Profile
Daniel Muñoz Mejía has become one of the more aggressive defender picks in FPL. Listed as a Defender for Crystal Palace, he offers the kind of role that matters far more than the position label. Muñoz plays with license to attack, which is why his output looks closer to a wing-back with genuine end product than a standard full-back. At £5.9m, after opening the season at £5.5m, he now sits in that bracket where managers expect both clean-sheet potential and attacking threat.
The minutes are also important. Muñoz has logged 2094 minutes, which gives his returns real weight rather than coming from a small sample. His status is a, so there is no current flag attached, and that keeps him firmly in the playable pool for the run-in.
This-season output
Muñoz has delivered 126 total points, an excellent return for a defender at his price, and he is averaging 5.0 points per game. Even with a slightly quieter recent spell, shown by a 4.2 form over the last five matches, the overall season remains strong.
The underlying production is exactly what FPL managers want to see from a defender with upside. He has scored 4 goals and supplied 3 assists, while Crystal Palace have recorded 10 clean sheets with him in the squad. That blend of attacking and defensive routes is what separates him from lower-ceiling defenders in the same general price range.
His bonus profile is respectable too. Muñoz has picked up 8 bonus points, with a total BPS of 429. His ICT Index of 119.4 backs up the eye test that he is consistently involved. For a defender, those are healthy numbers and they support the idea that his points total is earned rather than fluky.
Ownership and price journey
Muñoz is no longer a niche pick. He is currently selected by 9.9% of managers, which puts him in that awkward zone where non-owners can be punished by steady returns, but owners still gain if he spikes with a goal or double-digit haul.

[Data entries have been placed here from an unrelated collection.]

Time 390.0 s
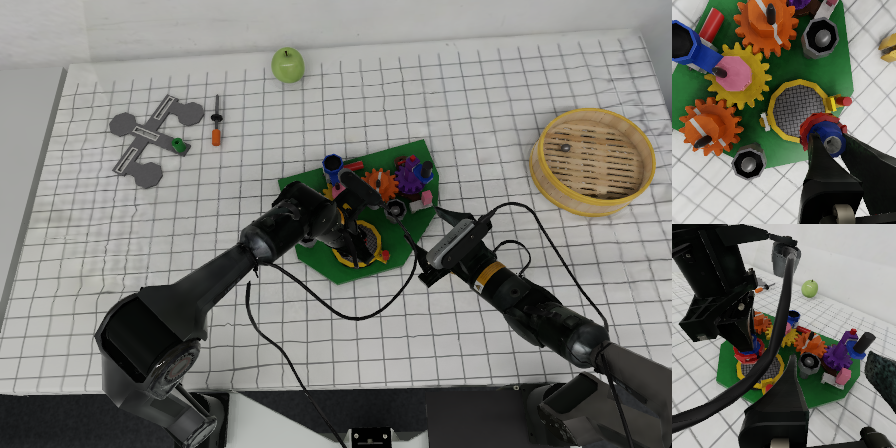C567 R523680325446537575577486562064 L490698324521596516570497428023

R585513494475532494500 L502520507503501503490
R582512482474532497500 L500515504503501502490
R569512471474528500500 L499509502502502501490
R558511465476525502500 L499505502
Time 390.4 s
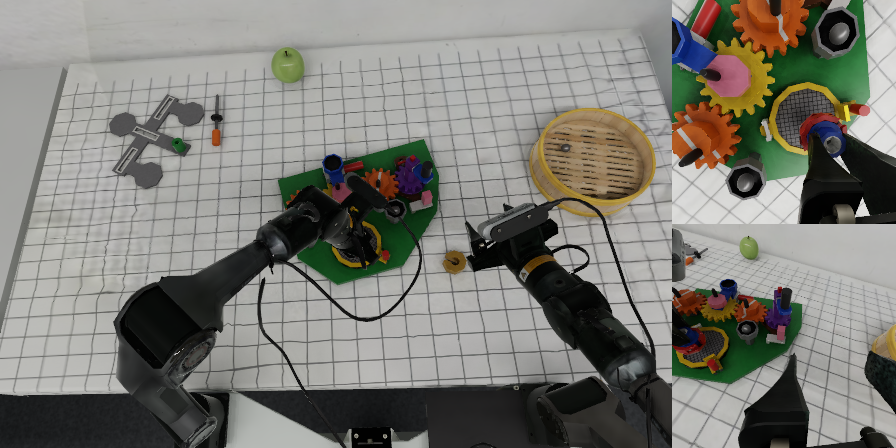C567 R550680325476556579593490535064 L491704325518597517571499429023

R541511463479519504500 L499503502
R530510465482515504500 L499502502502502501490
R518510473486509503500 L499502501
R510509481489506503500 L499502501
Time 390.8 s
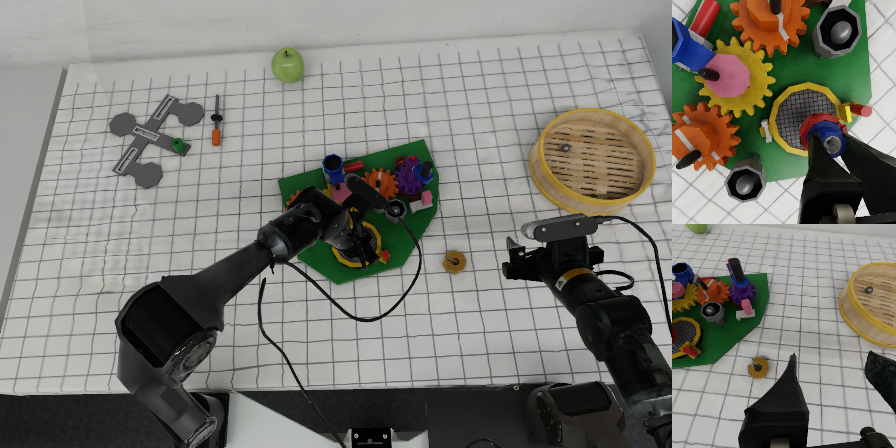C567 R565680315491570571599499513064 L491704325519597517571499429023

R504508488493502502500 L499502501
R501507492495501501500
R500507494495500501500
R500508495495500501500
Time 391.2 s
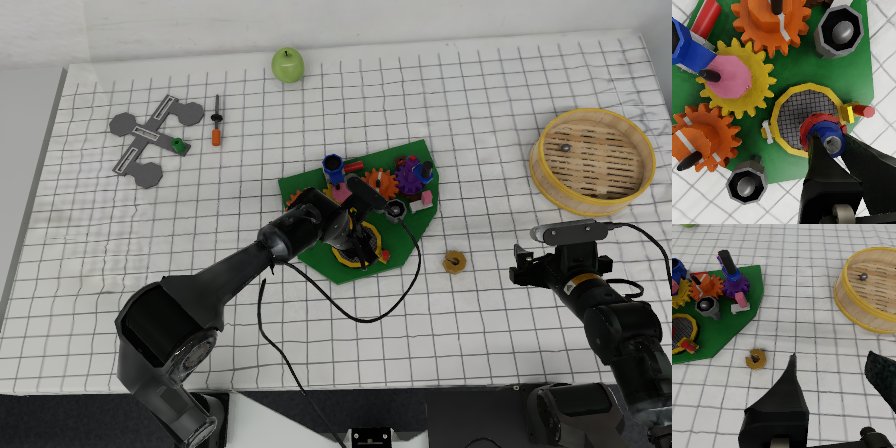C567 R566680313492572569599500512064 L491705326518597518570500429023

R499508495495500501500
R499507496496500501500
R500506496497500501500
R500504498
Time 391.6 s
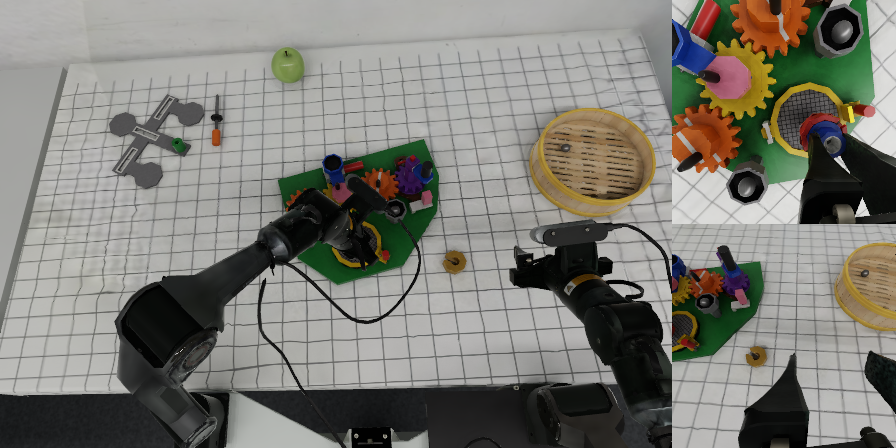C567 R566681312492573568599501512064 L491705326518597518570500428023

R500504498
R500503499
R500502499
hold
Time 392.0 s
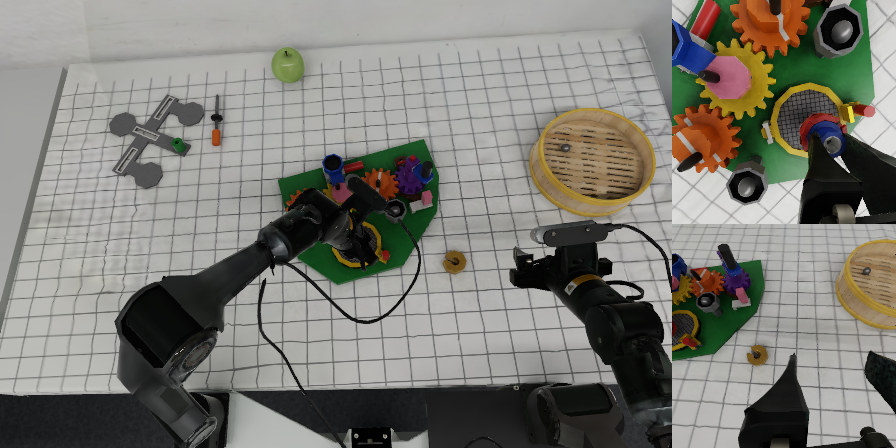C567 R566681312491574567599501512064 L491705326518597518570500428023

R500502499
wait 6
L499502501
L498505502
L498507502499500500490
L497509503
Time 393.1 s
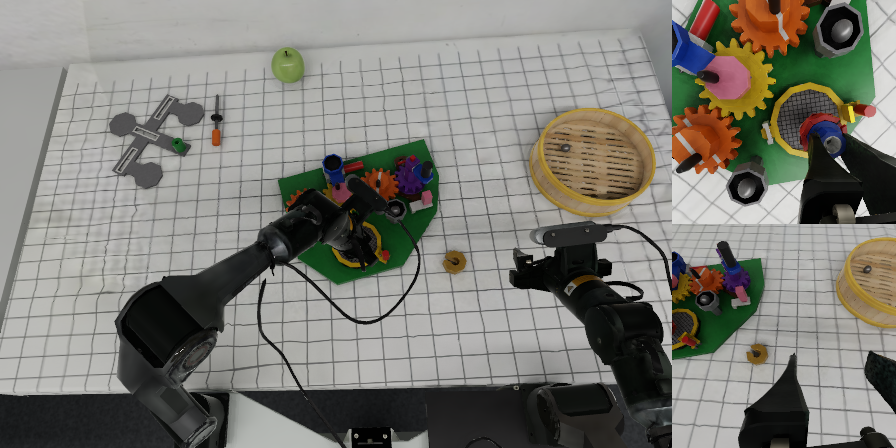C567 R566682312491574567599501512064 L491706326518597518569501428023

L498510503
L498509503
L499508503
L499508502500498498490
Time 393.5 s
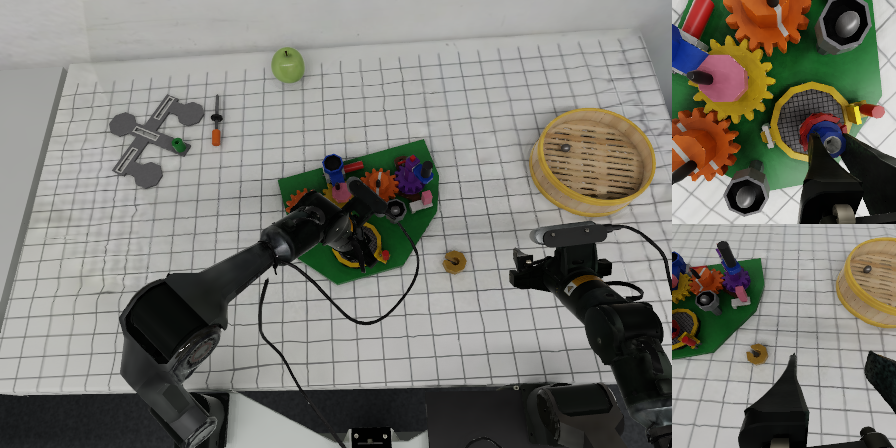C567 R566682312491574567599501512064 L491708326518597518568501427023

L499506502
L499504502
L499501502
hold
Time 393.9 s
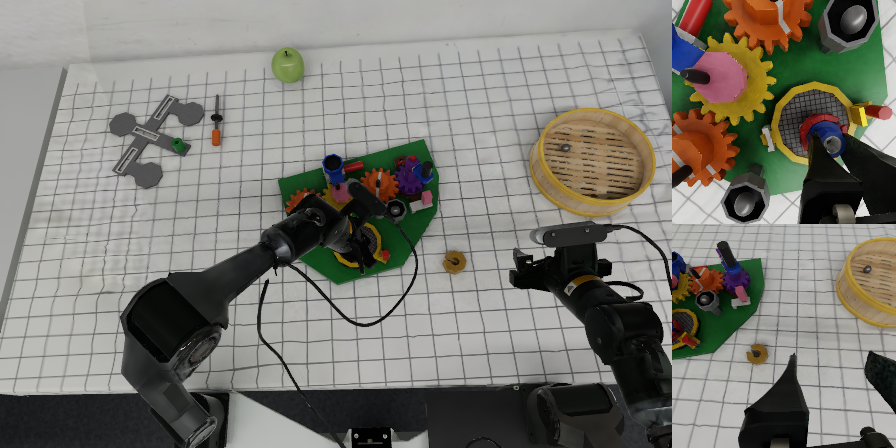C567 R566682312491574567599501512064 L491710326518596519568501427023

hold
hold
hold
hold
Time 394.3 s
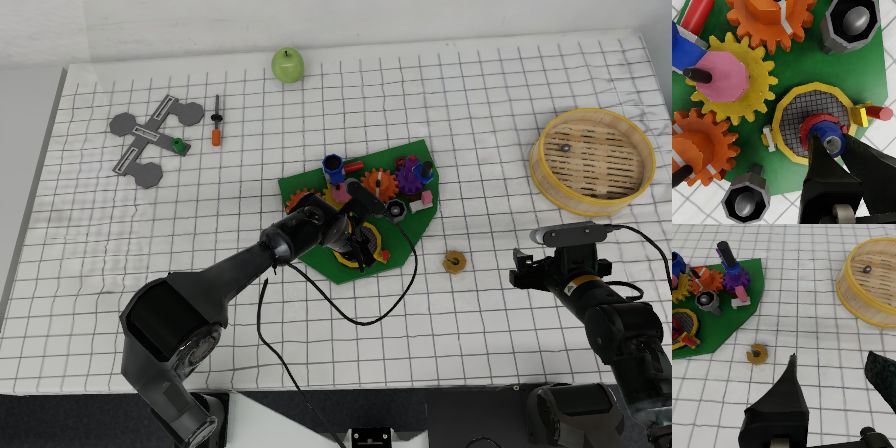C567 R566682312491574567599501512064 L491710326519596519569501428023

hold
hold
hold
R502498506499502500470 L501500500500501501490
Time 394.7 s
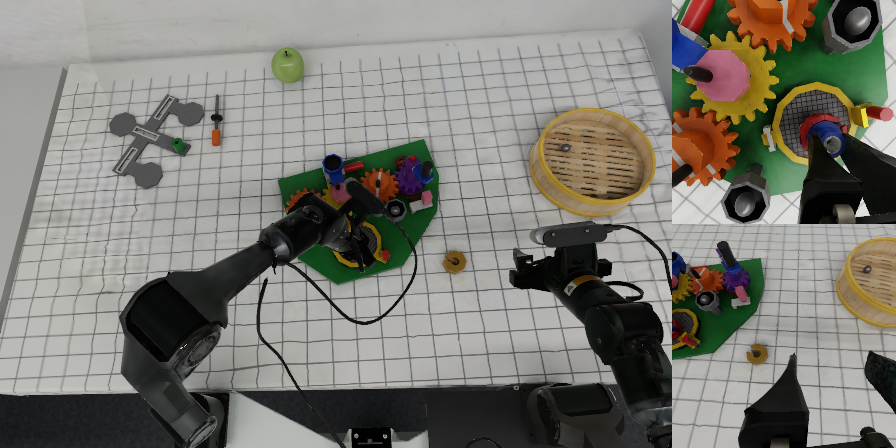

The market movement this gameweek shows clear momentum behind him. He has seen 129,217 transfers in against just 13,518 transfers out. That is a major net positive and suggests managers are still willing to buy despite the tougher headline fixtures ahead. The price rise of +£0.4m from £5.5m to £5.9m tells the same story. Early adopters have already banked value, while new buyers are paying close to peak cost.
Upcoming outlook
The immediate fixture list is not easy on paper:
- GW36: away vs MCI, xP 6.83
- GW37: away vs BRE, xP 3.50
- GW38: home vs ARS, xP 3.12
The standout detail is the projection for GW36 at 6.83 xP. That is unusually strong for a defender in an away match at Manchester City, and it suggests the model is giving serious credit to his all-round involvement rather than relying purely on clean-sheet odds. The following two weeks are more modest at 3.50 and 3.12, which frames him more as a good squad player than an automatic weekly starter for every manager.
Captaincy is a different conversation. Muñoz is not a serious captaincy option in standard FPL builds. Defenders need either dominant clean-sheet probability or explosive attacking odds to enter that bracket, and Crystal Palace do not quite offer enough of either in these fixtures. He is viable as a start, not as an armband play.
Verdict
Own if you want an attacking defender with proven output. Watch if you are fixture-driven. Fade only if your back line is already loaded.
The case for Muñoz is simple: 126 points, 4 goals, 3 assists, 10 clean sheets, and 2094 minutes at £5.9m is a strong season. The case against him is also simple: the remaining schedule is difficult, and his 4.2 recent form is solid rather than explosive. He looks like a good own for managers chasing steady defender returns with upside, but not a must-buy at any cost and not a captaincy candidate.